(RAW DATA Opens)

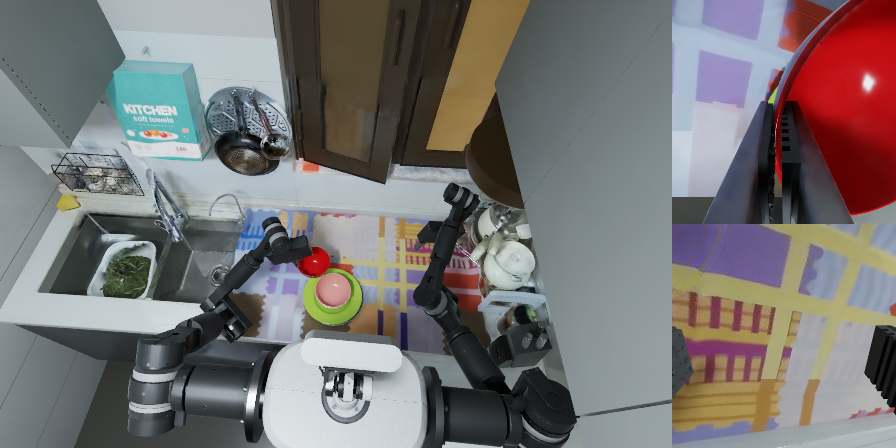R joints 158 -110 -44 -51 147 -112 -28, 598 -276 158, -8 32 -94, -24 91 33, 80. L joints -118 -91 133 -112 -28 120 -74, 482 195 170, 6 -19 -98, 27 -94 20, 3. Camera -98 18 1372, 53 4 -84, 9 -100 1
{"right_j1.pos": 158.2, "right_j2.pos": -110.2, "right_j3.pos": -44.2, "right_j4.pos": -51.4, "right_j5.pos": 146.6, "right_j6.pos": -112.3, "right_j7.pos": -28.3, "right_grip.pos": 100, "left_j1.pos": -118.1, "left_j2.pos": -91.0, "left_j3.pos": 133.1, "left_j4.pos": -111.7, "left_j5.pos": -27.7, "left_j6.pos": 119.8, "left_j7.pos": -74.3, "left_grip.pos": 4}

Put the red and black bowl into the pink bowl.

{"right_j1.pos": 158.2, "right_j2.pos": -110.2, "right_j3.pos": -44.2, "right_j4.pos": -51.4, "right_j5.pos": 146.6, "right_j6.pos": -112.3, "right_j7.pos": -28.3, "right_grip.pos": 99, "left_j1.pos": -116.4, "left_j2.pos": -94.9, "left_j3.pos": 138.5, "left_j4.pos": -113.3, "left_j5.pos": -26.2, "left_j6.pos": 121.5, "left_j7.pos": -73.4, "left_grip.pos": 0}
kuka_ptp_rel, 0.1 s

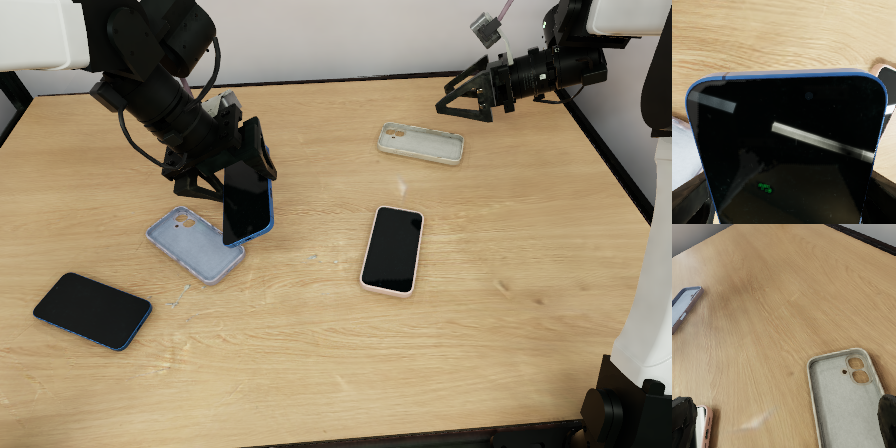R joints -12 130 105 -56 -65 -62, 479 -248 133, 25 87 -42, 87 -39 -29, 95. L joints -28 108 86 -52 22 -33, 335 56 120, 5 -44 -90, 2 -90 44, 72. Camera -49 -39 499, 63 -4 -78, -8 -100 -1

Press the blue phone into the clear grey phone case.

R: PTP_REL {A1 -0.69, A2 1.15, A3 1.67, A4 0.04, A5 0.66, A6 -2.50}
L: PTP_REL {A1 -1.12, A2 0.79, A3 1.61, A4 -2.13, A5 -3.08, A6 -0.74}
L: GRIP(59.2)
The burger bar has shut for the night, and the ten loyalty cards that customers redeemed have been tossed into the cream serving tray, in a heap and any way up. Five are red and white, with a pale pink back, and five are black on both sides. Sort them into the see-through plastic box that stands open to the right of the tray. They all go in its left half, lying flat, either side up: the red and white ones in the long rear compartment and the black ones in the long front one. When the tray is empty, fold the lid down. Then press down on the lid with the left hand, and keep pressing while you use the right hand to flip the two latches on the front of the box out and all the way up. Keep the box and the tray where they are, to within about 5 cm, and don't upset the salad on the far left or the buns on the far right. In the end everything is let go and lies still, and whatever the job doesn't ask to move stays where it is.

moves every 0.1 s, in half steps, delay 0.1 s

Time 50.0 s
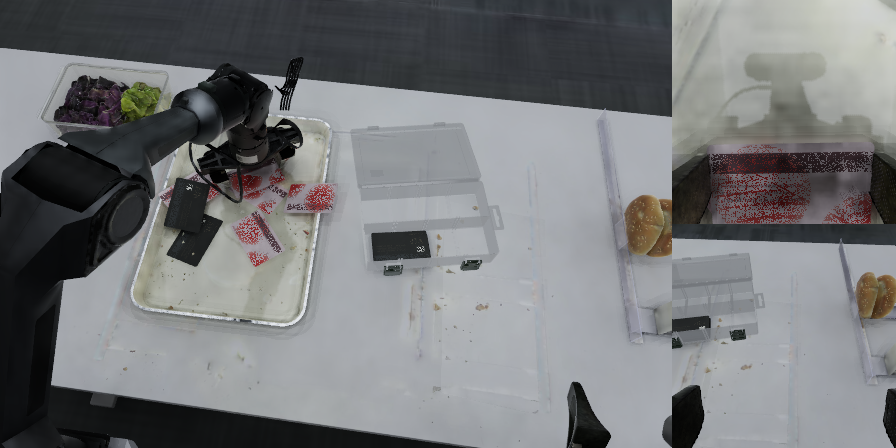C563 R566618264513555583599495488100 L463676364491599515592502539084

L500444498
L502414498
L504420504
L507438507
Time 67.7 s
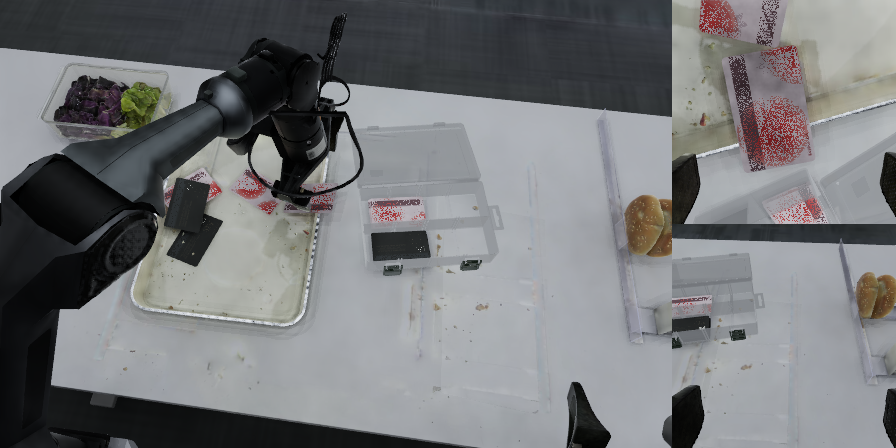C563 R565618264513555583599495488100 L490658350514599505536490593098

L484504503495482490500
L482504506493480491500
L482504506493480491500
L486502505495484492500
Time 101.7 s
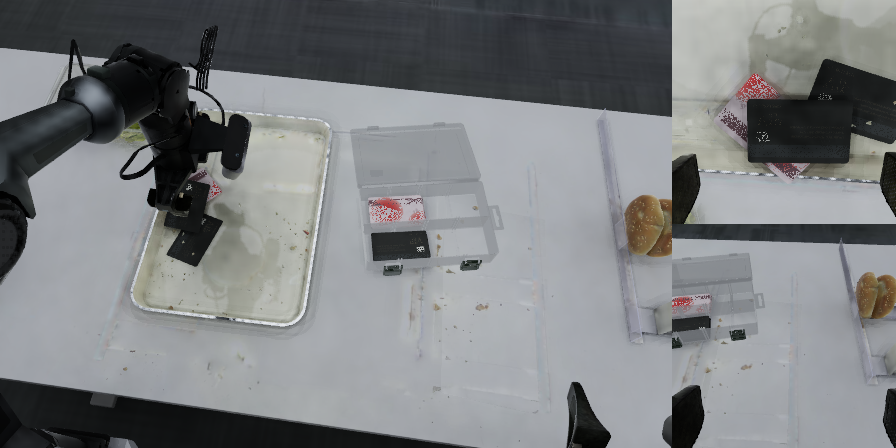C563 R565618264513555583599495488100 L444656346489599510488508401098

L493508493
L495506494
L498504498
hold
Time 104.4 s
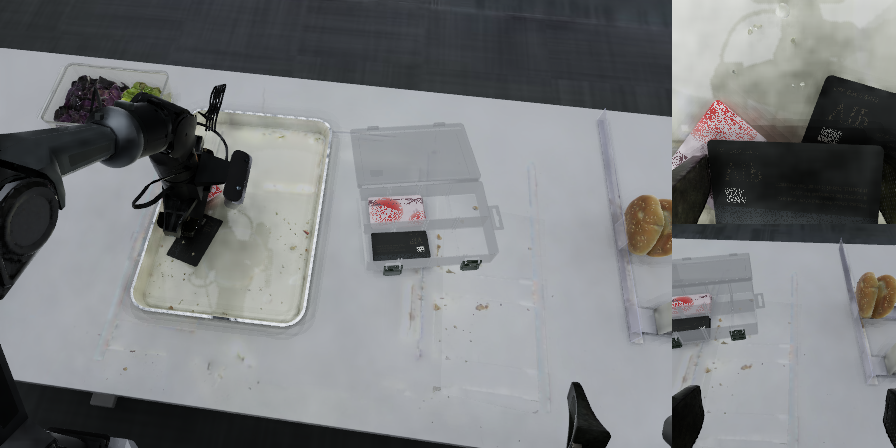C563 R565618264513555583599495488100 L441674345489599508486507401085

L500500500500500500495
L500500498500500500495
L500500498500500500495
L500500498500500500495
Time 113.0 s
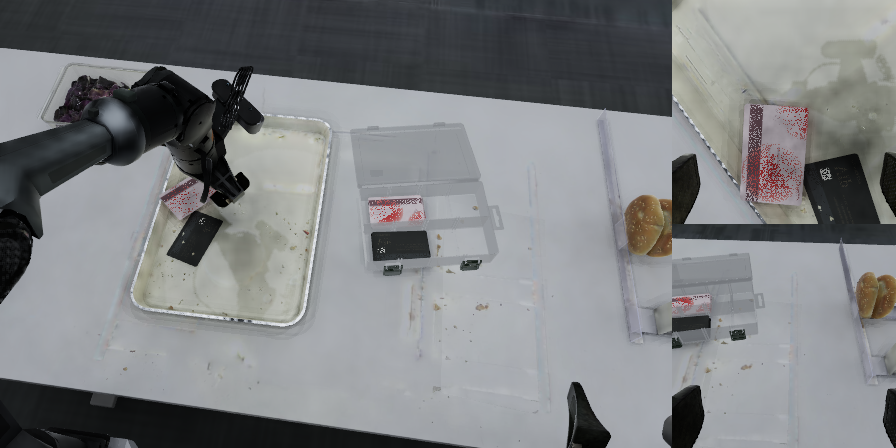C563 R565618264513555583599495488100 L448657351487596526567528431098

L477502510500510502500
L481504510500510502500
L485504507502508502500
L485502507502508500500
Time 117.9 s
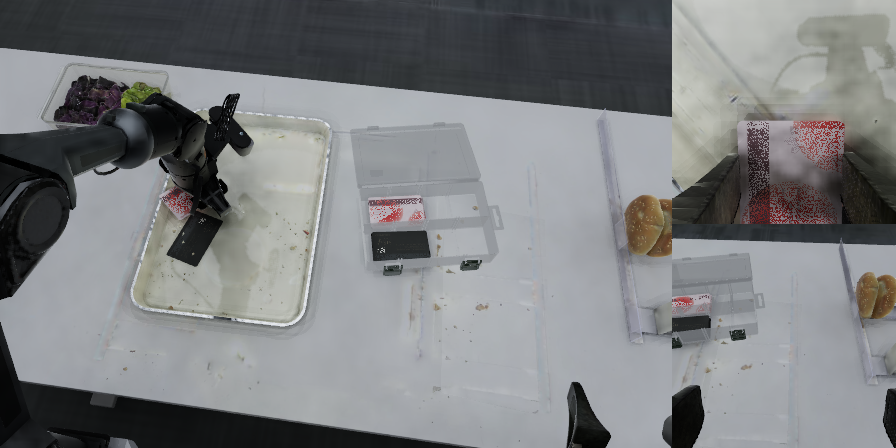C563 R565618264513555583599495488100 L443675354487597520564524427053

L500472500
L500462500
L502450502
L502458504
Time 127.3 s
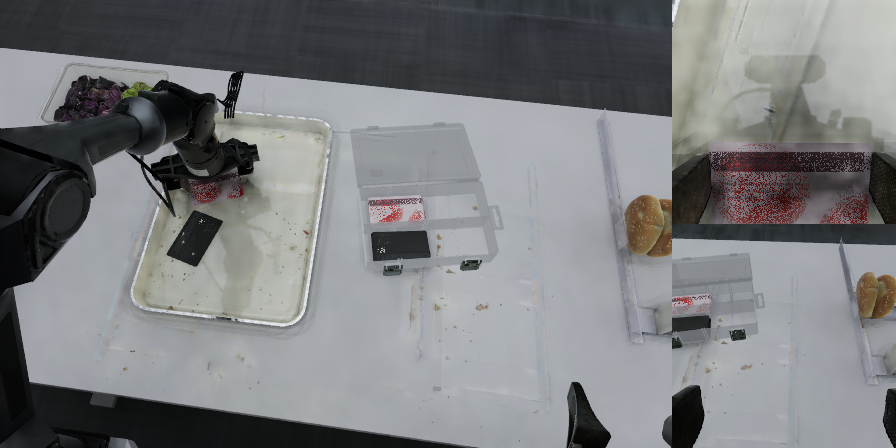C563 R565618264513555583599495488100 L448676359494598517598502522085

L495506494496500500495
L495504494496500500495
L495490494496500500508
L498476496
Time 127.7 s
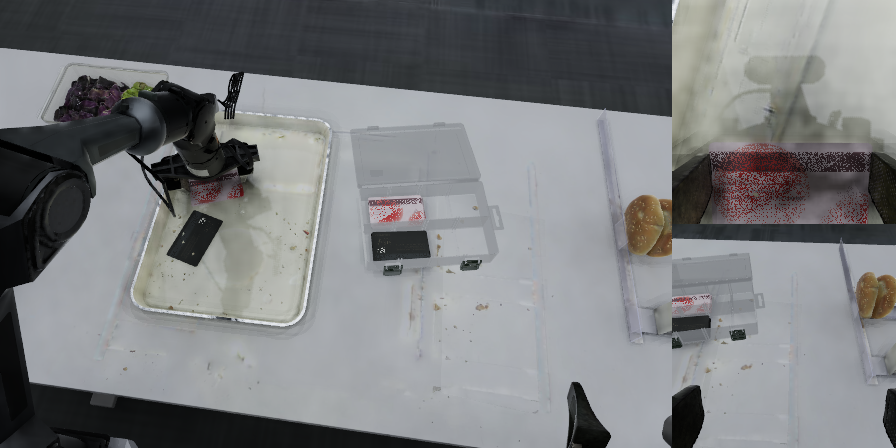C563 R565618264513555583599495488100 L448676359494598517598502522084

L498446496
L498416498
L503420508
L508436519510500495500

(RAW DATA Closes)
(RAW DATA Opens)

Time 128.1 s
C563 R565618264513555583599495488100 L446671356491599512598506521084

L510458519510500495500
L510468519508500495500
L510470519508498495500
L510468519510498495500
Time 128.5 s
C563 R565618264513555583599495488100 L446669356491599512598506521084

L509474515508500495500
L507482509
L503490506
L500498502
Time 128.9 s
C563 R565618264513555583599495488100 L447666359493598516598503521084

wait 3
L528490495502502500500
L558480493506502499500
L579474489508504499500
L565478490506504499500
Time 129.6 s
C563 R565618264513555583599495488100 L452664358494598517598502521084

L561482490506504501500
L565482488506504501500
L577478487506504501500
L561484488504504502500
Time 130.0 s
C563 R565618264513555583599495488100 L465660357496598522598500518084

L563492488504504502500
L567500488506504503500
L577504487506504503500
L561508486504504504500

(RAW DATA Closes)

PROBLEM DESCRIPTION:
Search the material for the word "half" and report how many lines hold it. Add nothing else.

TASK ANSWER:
2